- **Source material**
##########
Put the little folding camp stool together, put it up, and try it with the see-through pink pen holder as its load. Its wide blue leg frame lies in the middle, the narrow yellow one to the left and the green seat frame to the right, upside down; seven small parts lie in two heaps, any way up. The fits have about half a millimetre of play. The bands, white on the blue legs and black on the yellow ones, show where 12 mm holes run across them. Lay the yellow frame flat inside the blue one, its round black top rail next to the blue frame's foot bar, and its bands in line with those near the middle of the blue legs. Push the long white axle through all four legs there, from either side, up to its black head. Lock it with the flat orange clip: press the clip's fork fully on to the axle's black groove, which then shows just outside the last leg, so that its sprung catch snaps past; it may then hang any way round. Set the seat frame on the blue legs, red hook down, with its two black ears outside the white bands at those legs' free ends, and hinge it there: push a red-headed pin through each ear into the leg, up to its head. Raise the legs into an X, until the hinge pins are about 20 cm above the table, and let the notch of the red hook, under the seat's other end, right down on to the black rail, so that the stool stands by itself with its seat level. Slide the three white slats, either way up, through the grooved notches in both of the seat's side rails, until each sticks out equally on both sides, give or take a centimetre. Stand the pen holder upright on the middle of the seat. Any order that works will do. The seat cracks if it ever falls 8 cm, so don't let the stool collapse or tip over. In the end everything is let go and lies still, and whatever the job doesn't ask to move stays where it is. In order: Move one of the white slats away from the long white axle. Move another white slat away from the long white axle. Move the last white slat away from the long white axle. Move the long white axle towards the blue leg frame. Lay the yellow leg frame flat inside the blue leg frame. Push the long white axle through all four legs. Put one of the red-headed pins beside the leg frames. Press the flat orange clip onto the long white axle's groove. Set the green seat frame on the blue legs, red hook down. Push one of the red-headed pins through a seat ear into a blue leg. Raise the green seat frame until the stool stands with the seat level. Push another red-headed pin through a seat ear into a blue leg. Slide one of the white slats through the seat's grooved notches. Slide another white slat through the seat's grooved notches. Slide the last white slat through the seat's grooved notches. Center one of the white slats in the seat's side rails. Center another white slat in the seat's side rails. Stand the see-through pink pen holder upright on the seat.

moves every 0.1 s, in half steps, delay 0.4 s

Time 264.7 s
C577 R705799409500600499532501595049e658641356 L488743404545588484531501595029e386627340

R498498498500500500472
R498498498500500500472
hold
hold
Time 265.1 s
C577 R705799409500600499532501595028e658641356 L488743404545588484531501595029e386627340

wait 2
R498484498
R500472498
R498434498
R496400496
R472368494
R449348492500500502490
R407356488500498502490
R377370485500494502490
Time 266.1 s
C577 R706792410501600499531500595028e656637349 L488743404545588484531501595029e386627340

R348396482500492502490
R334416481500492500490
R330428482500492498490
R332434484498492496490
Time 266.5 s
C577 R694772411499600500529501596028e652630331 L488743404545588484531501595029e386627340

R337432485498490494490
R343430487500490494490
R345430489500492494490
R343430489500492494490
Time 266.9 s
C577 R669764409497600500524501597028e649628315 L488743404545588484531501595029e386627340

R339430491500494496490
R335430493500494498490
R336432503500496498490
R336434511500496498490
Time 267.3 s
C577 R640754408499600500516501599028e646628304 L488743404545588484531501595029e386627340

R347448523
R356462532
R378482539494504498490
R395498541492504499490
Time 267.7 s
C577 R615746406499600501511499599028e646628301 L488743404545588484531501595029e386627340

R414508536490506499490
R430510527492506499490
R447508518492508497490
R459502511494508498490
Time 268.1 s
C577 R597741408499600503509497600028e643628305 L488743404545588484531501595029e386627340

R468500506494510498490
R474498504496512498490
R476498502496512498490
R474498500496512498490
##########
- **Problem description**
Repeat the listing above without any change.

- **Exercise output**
Put the little folding camp stool together, put it up, and try it with the see-through pink pen holder as its load. Its wide blue leg frame lies in the middle, the narrow yellow one to the left and the green seat frame to the right, upside down; seven small parts lie in two heaps, any way up. The fits have about half a millimetre of play. The bands, white on the blue legs and black on the yellow ones, show where 12 mm holes run across them. Lay the yellow frame flat inside the blue one, its round black top rail next to the blue frame's foot bar, and its bands in line with those near the middle of the blue legs. Push the long white axle through all four legs there, from either side, up to its black head. Lock it with the flat orange clip: press the clip's fork fully on to the axle's black groove, which then shows just outside the last leg, so that its sprung catch snaps past; it may then hang any way round. Set the seat frame on the blue legs, red hook down, with its two black ears outside the white bands at those legs' free ends, and hinge it there: push a red-headed pin through each ear into the leg, up to its head. Raise the legs into an X, until the hinge pins are about 20 cm above the table, and let the notch of the red hook, under the seat's other end, right down on to the black rail, so that the stool stands by itself with its seat level. Slide the three white slats, either way up, through the grooved notches in both of the seat's side rails, until each sticks out equally on both sides, give or take a centimetre. Stand the pen holder upright on the middle of the seat. Any order that works will do. The seat cracks if it ever falls 8 cm, so don't let the stool collapse or tip over. In the end everything is let go and lies still, and whatever the job doesn't ask to move stays where it is. In order: Move one of the white slats away from the long white axle. Move another white slat away from the long white axle. Move the last white slat away from the long white axle. Move the long white axle towards the blue leg frame. Lay the yellow leg frame flat inside the blue leg frame. Push the long white axle through all four legs. Put one of the red-headed pins beside the leg frames. Press the flat orange clip onto the long white axle's groove. Set the green seat frame on the blue legs, red hook down. Push one of the red-headed pins through a seat ear into a blue leg. Raise the green seat frame until the stool stands with the seat level. Push another red-headed pin through a seat ear into a blue leg. Slide one of the white slats through the seat's grooved notches. Slide another white slat through the seat's grooved notches. Slide the last white slat through the seat's grooved notches. Center one of the white slats in the seat's side rails. Center another white slat in the seat's side rails. Stand the see-through pink pen holder upright on the seat.

moves every 0.1 s, in half steps, delay 0.4 s

Time 264.7 s
C577 R705799409500600499532501595049e658641356 L488743404545588484531501595029e386627340

R498498498500500500472
R498498498500500500472
hold
hold
Time 265.1 s
C577 R705799409500600499532501595028e658641356 L488743404545588484531501595029e386627340

wait 2
R498484498
R500472498
R498434498
R496400496
R472368494
R449348492500500502490
R407356488500498502490
R377370485500494502490
Time 266.1 s
C577 R706792410501600499531500595028e656637349 L488743404545588484531501595029e386627340

R348396482500492502490
R334416481500492500490
R330428482500492498490
R332434484498492496490
Time 266.5 s
C577 R694772411499600500529501596028e652630331 L488743404545588484531501595029e386627340

R337432485498490494490
R343430487500490494490
R345430489500492494490
R343430489500492494490
Time 266.9 s
C577 R669764409497600500524501597028e649628315 L488743404545588484531501595029e386627340

R339430491500494496490
R335430493500494498490
R336432503500496498490
R336434511500496498490
Time 267.3 s
C577 R640754408499600500516501599028e646628304 L488743404545588484531501595029e386627340

R347448523
R356462532
R378482539494504498490
R395498541492504499490
Time 267.7 s
C577 R615746406499600501511499599028e646628301 L488743404545588484531501595029e386627340

R414508536490506499490
R430510527492506499490
R447508518492508497490
R459502511494508498490
Time 268.1 s
C577 R597741408499600503509497600028e643628305 L488743404545588484531501595029e386627340

R468500506494510498490
R474498504496512498490
R476498502496512498490
R474498500496512498490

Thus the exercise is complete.